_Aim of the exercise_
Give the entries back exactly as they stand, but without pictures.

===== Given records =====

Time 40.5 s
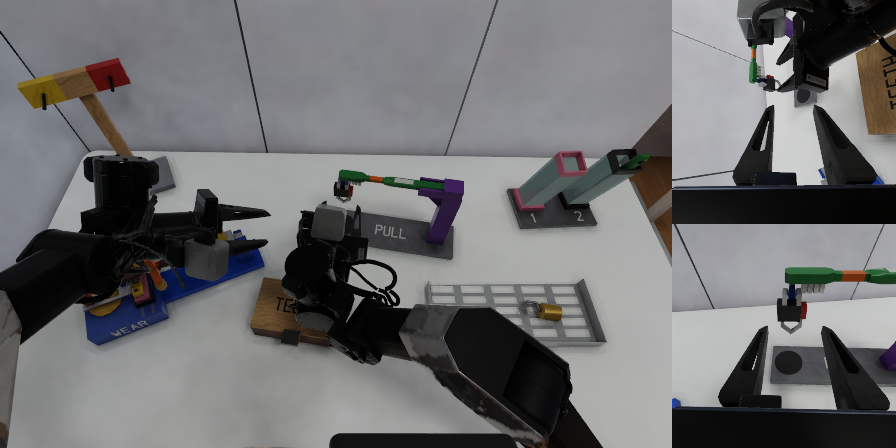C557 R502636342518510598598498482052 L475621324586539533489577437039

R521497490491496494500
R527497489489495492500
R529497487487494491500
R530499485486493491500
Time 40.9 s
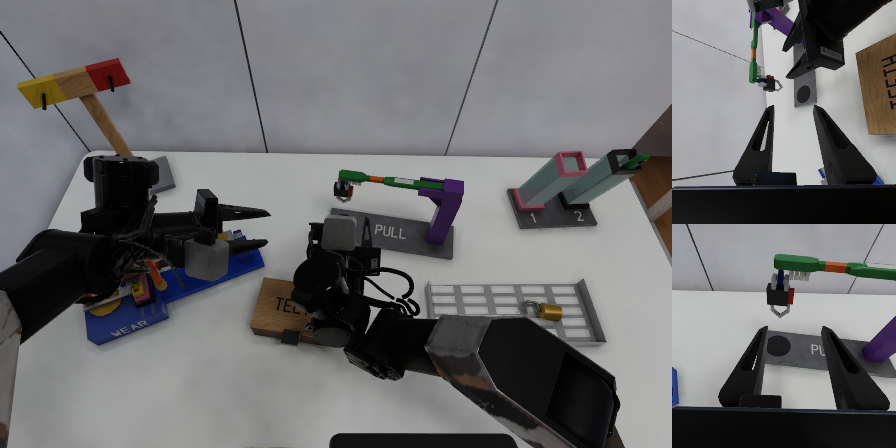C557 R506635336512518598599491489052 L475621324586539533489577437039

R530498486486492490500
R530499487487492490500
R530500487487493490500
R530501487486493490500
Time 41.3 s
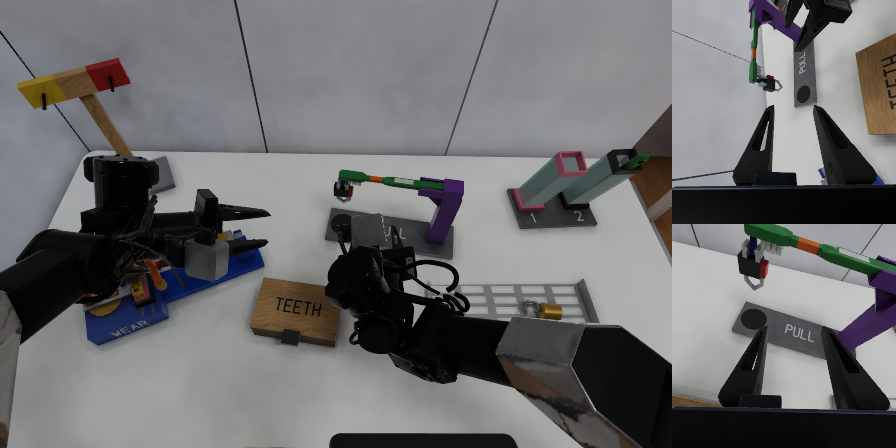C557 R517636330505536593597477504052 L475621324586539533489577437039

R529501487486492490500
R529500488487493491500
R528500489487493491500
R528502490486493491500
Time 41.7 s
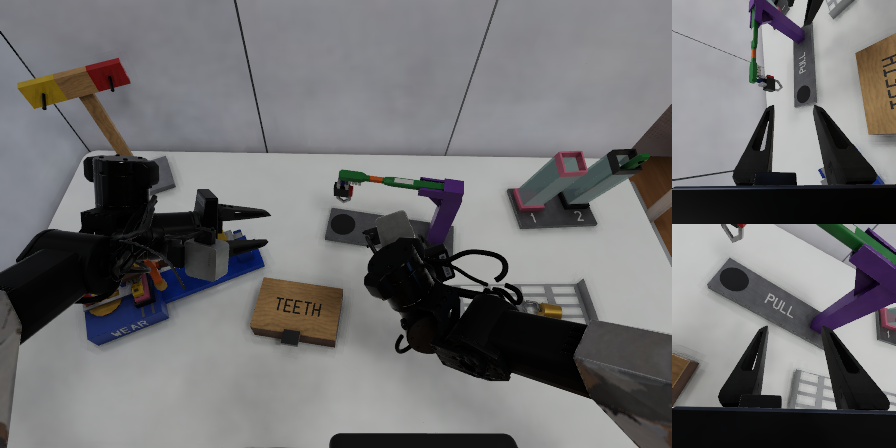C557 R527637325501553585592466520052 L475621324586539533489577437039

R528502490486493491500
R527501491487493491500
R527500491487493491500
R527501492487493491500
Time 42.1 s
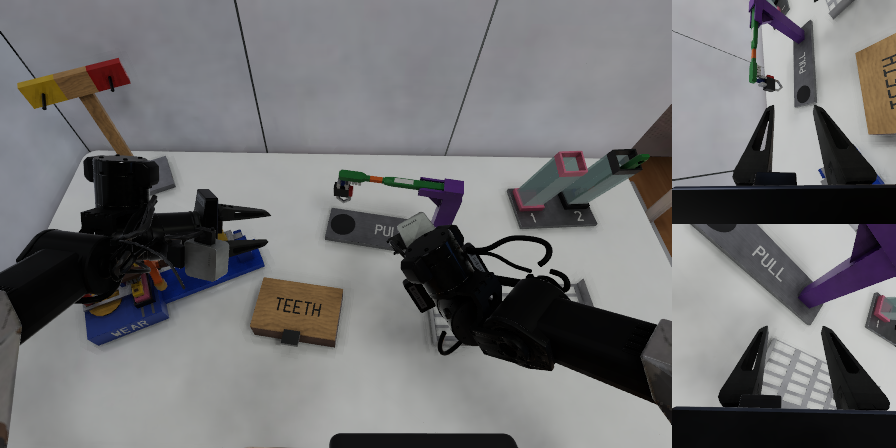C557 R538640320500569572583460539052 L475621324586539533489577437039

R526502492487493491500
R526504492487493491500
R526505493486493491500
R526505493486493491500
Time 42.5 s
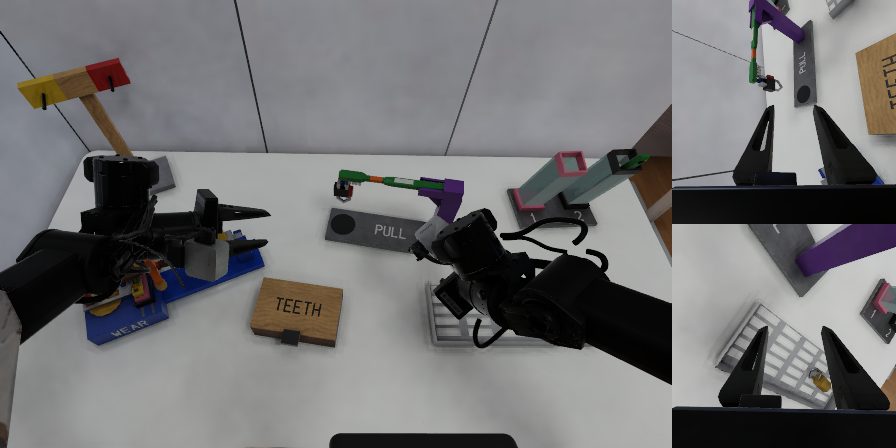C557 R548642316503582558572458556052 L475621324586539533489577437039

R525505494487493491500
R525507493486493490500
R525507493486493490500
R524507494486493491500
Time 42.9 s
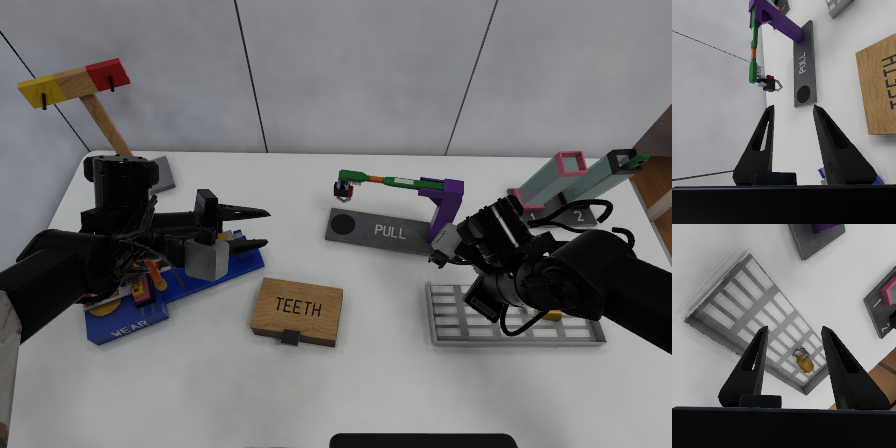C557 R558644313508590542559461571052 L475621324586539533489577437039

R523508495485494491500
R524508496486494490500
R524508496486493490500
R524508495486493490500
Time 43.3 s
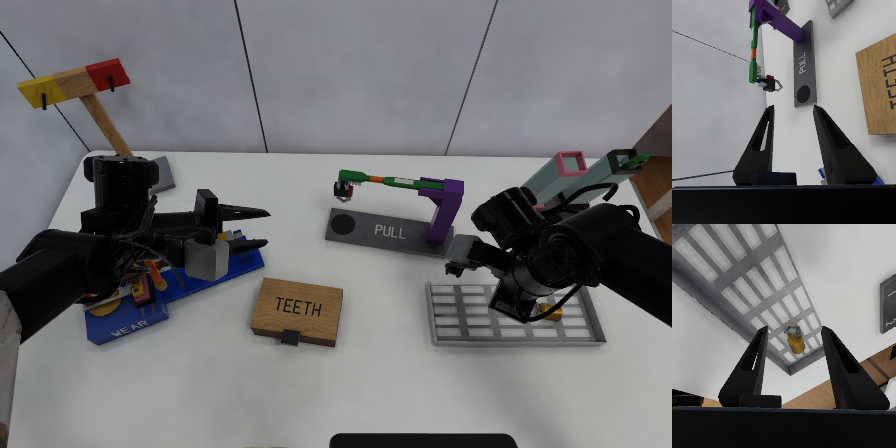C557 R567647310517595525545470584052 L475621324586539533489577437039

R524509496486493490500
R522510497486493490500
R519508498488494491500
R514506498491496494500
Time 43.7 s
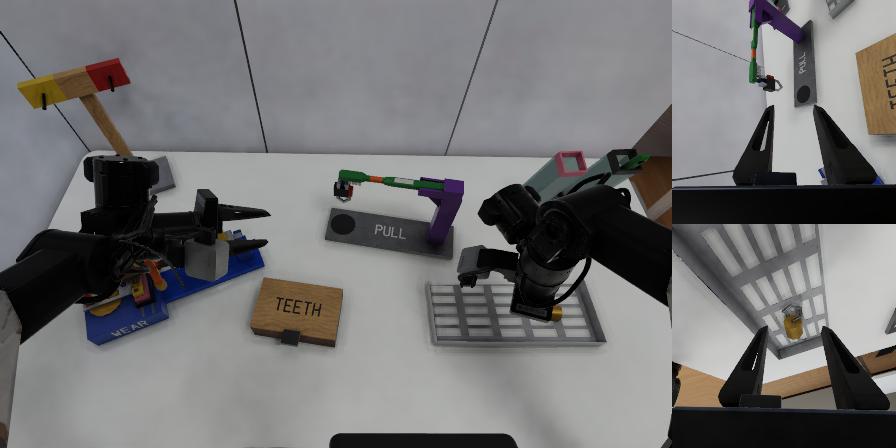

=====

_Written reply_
Time 40.5 s
C557 R502636342518510598598498482052 L475621324586539533489577437039

R521497490491496494500
R527497489489495492500
R529497487487494491500
R530499485486493491500
Time 40.9 s
C557 R506635336512518598599491489052 L475621324586539533489577437039

R530498486486492490500
R530499487487492490500
R530500487487493490500
R530501487486493490500
Time 41.3 s
C557 R517636330505536593597477504052 L475621324586539533489577437039

R529501487486492490500
R529500488487493491500
R528500489487493491500
R528502490486493491500
Time 41.7 s
C557 R527637325501553585592466520052 L475621324586539533489577437039

R528502490486493491500
R527501491487493491500
R527500491487493491500
R527501492487493491500
Time 42.1 s
C557 R538640320500569572583460539052 L475621324586539533489577437039

R526502492487493491500
R526504492487493491500
R526505493486493491500
R526505493486493491500
Time 42.5 s
C557 R548642316503582558572458556052 L475621324586539533489577437039

R525505494487493491500
R525507493486493490500
R525507493486493490500
R524507494486493491500
Time 42.9 s
C557 R558644313508590542559461571052 L475621324586539533489577437039

R523508495485494491500
R524508496486494490500
R524508496486493490500
R524508495486493490500
Time 43.3 s
C557 R567647310517595525545470584052 L475621324586539533489577437039

R524509496486493490500
R522510497486493490500
R519508498488494491500
R514506498491496494500
Time 43.7 s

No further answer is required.